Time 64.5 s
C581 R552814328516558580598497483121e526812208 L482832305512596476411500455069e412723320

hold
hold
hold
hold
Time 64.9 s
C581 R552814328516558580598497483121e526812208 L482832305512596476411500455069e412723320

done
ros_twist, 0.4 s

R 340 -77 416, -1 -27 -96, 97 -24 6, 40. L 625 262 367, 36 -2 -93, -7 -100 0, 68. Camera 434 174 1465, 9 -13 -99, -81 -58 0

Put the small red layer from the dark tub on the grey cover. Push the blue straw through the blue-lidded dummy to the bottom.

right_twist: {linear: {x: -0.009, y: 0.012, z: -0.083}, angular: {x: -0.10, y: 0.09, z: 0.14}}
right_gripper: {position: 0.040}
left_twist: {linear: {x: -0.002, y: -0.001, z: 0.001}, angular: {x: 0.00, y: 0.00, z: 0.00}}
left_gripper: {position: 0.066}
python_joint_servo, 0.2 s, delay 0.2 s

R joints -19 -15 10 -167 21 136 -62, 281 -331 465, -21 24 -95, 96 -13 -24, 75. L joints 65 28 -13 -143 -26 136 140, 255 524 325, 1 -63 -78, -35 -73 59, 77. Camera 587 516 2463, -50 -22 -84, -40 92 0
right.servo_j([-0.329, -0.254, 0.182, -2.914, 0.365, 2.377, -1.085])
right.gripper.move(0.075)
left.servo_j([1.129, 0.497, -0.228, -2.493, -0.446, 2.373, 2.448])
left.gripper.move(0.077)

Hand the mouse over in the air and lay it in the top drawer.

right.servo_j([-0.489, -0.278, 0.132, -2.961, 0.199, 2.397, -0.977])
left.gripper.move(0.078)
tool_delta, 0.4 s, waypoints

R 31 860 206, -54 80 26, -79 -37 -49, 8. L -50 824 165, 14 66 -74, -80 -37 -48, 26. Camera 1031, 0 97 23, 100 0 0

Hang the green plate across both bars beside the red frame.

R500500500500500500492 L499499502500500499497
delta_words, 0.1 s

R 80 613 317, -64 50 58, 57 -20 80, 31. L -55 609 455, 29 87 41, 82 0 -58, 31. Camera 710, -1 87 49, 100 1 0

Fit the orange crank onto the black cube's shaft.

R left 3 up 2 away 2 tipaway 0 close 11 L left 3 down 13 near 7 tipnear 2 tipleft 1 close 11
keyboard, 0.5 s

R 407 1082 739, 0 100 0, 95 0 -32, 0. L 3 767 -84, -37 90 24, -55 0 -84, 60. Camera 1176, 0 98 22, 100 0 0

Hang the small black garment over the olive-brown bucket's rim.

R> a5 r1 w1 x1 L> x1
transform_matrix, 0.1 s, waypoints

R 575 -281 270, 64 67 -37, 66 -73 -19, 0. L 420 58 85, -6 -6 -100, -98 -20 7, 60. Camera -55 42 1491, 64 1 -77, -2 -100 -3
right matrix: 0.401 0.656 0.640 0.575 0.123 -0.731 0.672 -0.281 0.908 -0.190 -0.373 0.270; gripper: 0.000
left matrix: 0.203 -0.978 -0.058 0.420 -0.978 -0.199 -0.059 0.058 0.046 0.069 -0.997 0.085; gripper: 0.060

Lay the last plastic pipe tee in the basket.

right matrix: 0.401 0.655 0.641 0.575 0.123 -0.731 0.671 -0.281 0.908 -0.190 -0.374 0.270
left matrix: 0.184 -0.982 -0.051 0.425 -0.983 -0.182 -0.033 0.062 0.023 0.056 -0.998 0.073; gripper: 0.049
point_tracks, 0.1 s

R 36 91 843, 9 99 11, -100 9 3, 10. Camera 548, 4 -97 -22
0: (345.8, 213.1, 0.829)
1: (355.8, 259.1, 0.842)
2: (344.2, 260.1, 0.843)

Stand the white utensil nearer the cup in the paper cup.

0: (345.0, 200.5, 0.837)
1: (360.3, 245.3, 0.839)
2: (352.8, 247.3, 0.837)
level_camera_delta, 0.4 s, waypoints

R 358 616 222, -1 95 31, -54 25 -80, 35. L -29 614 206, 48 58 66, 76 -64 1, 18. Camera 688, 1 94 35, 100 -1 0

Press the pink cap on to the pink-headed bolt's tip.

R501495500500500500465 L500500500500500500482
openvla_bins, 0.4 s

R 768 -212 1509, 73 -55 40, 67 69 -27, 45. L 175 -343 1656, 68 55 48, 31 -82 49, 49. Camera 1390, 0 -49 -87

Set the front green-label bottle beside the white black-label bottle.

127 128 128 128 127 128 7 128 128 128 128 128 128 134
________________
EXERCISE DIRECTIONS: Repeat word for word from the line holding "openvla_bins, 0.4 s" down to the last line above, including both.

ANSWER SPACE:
openvla_bins, 0.4 s

R 768 -212 1509, 73 -55 40, 67 69 -27, 45. L 175 -343 1656, 68 55 48, 31 -82 49, 49. Camera 1390, 0 -49 -87

Set the front green-label bottle beside the white black-label bottle.

127 128 128 128 127 128 7 128 128 128 128 128 128 134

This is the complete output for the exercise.